Neoehrlichia mikurensis

Scientific classification
- Domain: Bacteria
- Kingdom: Pseudomonadati
- Phylum: Pseudomonadota
- Class: Alphaproteobacteria
- Subclass: "Rickettsidae"
- Order: Rickettsiales
- Family: Anaplasmataceae
- Genus: Neoehrlichia
- Species: N. mikurensis
- Binomial name: Neoehrlichia mikurensis

= Neoehrlichia mikurensis =

Human pathogen

Neoehrlichia mikurensis (NM), previously known as Candidatus Neoehrlichia mikurensis, is an intracellular, gram-negative bacteria belonging to the family Anaplasmataceae. Using ticks as vectors, it spreads between animals - mainly rodents, but other mammals as well as humans can get infected. After Borrelia and Rickettsia, it is believed to be the third most common tick-borne pathogen able to infect humans. Between 2009 and 2019, 45 human cases of NM-infections were found in Sweden.

== Disease and diagnostics ==
The disease caused by NM is called neoehrlichiosis. It usually presents with symptoms such as fever and vascular complications of unclear origin, e.g., thromboembolisms. Today, the disease is diagnosed using NM-specific PCR. To determine that NM is present in an animal, samples must be taken and analysed using PCR and sequencing . The primer used is specific for organisms of the Anaplasmataceae and Rickettiaceae families. Once the material has been amplified, phylogenetic studies of the 16S rRNA-sequence are performed, along with sequencing of fragments of the 16s rRNA-gene and the groEL-gene.

Routine microbiological methods can not be employed to find NM as intracellular bacteria cannot be cultivated on cell-free media.

== History ==
During the last 20 years several bacteria within the family Anaplasmataceae have been discovered. Among others, one was found in the Netherlands in 1999, and another – nearly identical – was found in rats in Japan.
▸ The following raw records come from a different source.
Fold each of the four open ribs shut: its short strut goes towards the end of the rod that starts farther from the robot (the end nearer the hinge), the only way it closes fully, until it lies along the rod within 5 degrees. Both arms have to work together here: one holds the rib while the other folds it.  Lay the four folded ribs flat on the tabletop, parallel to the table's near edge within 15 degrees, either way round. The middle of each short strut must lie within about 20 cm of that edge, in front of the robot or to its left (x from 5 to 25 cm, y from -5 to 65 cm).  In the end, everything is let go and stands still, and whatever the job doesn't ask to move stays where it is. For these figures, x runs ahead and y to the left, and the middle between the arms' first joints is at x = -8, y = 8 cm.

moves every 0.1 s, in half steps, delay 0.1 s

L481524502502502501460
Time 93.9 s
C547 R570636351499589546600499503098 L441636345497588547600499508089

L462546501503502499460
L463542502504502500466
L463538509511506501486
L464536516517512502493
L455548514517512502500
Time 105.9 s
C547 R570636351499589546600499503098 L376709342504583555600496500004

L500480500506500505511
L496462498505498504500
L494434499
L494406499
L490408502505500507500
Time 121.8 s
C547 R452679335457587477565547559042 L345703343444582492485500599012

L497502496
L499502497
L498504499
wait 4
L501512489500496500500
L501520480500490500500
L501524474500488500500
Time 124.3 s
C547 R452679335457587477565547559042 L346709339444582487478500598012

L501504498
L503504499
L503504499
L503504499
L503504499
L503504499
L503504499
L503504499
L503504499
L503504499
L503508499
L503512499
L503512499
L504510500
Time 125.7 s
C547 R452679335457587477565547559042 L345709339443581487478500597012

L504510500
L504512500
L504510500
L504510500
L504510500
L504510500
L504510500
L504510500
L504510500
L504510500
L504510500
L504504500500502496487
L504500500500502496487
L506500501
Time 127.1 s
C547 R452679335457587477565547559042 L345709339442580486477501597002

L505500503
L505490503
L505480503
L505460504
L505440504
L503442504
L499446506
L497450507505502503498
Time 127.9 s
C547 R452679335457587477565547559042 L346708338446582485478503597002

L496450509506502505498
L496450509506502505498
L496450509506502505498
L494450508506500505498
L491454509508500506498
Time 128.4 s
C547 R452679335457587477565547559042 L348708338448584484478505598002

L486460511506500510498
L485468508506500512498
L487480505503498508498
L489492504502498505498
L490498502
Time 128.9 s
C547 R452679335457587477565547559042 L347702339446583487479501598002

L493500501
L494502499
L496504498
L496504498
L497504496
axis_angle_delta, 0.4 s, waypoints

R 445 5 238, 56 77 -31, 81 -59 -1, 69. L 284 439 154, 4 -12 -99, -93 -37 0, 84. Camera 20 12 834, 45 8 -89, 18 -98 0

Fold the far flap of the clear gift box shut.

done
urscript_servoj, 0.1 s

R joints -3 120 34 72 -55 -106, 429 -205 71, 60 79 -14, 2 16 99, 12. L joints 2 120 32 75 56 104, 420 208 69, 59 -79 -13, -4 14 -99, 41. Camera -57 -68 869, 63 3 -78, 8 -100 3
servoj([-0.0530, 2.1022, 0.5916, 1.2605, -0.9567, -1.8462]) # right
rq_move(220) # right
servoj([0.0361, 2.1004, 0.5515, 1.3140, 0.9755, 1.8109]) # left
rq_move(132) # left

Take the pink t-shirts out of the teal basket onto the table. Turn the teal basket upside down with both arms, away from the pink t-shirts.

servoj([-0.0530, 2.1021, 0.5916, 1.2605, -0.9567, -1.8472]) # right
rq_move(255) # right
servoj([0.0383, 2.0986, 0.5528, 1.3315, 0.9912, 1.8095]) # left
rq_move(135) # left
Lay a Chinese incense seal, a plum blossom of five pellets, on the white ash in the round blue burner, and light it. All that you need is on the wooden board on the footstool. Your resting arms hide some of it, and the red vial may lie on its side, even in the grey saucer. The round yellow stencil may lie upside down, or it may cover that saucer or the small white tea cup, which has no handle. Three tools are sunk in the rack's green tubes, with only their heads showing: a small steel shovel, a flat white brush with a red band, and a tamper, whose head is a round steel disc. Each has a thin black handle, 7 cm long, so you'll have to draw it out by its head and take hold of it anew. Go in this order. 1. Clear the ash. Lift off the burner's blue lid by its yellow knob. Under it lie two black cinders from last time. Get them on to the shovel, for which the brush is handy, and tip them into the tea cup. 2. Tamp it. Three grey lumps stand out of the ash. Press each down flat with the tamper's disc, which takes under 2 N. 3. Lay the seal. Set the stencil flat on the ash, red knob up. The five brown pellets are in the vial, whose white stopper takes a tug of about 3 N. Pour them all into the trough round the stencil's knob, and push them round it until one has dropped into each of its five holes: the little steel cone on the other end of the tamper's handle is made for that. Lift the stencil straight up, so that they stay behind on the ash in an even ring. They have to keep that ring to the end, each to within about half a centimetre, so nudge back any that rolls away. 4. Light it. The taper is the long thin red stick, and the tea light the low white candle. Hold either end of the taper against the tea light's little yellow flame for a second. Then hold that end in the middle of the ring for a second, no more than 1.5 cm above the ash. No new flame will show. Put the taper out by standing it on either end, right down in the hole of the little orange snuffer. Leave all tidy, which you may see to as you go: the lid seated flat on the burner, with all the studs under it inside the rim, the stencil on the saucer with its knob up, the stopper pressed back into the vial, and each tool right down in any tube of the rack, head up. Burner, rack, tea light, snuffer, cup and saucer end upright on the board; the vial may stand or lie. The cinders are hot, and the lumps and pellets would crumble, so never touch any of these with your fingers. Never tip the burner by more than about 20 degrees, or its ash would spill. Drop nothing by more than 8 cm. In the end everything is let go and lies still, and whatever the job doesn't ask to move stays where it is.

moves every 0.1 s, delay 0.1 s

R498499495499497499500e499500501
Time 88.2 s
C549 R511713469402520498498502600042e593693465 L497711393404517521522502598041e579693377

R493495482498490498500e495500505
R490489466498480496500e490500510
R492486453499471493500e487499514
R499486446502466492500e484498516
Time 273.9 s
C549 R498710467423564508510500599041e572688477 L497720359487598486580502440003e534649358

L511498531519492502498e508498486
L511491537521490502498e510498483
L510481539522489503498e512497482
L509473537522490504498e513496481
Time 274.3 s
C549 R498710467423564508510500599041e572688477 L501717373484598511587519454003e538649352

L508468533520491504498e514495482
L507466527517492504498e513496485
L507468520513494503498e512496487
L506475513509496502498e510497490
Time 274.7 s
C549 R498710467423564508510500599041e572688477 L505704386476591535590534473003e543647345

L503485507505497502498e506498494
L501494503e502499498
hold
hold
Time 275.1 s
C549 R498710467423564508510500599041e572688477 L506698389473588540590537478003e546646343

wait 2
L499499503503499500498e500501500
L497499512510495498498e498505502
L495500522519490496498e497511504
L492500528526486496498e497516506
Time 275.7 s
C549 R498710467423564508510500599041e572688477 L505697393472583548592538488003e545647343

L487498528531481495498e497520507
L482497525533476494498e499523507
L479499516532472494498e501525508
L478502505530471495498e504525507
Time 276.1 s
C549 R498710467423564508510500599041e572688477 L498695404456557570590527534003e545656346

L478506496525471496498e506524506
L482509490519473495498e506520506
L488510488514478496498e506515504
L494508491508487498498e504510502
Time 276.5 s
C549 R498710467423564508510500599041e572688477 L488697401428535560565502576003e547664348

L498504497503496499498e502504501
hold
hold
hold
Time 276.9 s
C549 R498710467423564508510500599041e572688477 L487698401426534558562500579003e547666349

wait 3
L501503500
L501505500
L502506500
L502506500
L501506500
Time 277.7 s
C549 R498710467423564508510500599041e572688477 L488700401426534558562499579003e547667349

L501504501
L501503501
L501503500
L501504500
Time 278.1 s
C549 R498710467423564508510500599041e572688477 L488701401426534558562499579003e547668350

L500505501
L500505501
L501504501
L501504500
The latter was given the name Candidatus Neoehrlichia mikurensis after the island Mikura-jima where the rats were collected. The bacteria kept the name Candidatus until 2019 when it was first cultivated. It has been isolated from rodents, which are believed to act as reservoirs for the pathogen, as well as from the ticks which act as vectors. The ticks have been found to mainly belong to the genus Ixodes.

In September 2009 the first human case of an NM-infection was found. The patient was a Swedish, 77-year-old man with chronic B-cell lymphoma with symptoms of sepsis. Several blood cultures were taken, and though they all came back negative, sepsis was still suspected. A panbacterial 16s rRNA gene PCR was performed, and sequencing the amplified material resulted in a 100% match for NM. Cultivation of the pathogen was not successful until 2019, when a research group at the University of Gothenburg infected both tick-cell lines and human endothelial cells using blood from immunocompromised neoehrlichiosis patients.

== Systematics ==
NM belongs to the family Anaplasmataceae together with Ehrlichia, Anaplasma, Neorickettsia, Aegyptianella and Wolbachia. Several similar species have also been discovered, among them Candidatus Neoehrlichia lotoris, which has been isolated from racoons and is thought to be the closest relative to NM.

== Morphology and cell tropism ==
Because of the difficulty in cultivating NM, not much is known about its morphology, life cycle and cellular tropism, but it is believed to have similar characteristics of the other bacteria belonging to the Anaplasmataceae. All other bacteria in the family are obligate intracellular bacteria that reproduce within membrane-bound vacuoles inside the cytoplasm of eukaryotic blood cell, which indicates that NM, too, should display similar characteristics. Furthermore, the Anaplasmataceae are pleiomorphic cocci which range in size between 0.5 and 1.2 μm.

The precise cellular tropism for NM has not yet been determined, but a study from 2019 showed that human endothelial cells are certainly one of the targets. Electron micrographs of rat spleens have shown rounded, pleiomorphic structures with the correct size for NM, but seeing as no labelling was done using DNA-probes or specific antibodies, these have not been formally proven to be NM.

== Reservoirs and vectors ==
Rodents act as reservoirs for several zoonotic pathogens, which can be transferred between different hosts, both animal and human, through various means. The main reservoirs for NM are voles and mice. In one study done in southern Sweden, it was found that 8.8% of the rodents were carriers of NM. The pathogen has also been found in deer, wild boars and sheep, including mouflons. It can also infect humans, and between 2009 and 2019, 45 cases were found.

NM is spread between the different reservoirs using ticks, mainly of the genus Ixodes. The pathogen enters the ticks when it bites a mammal carrying the disease, and once inside the tick the bacteria replicates and collects in the salivary glands, ready to be introduced to the next host. In Sweden, the most common vector for transferring NM is Ixodes ricinus.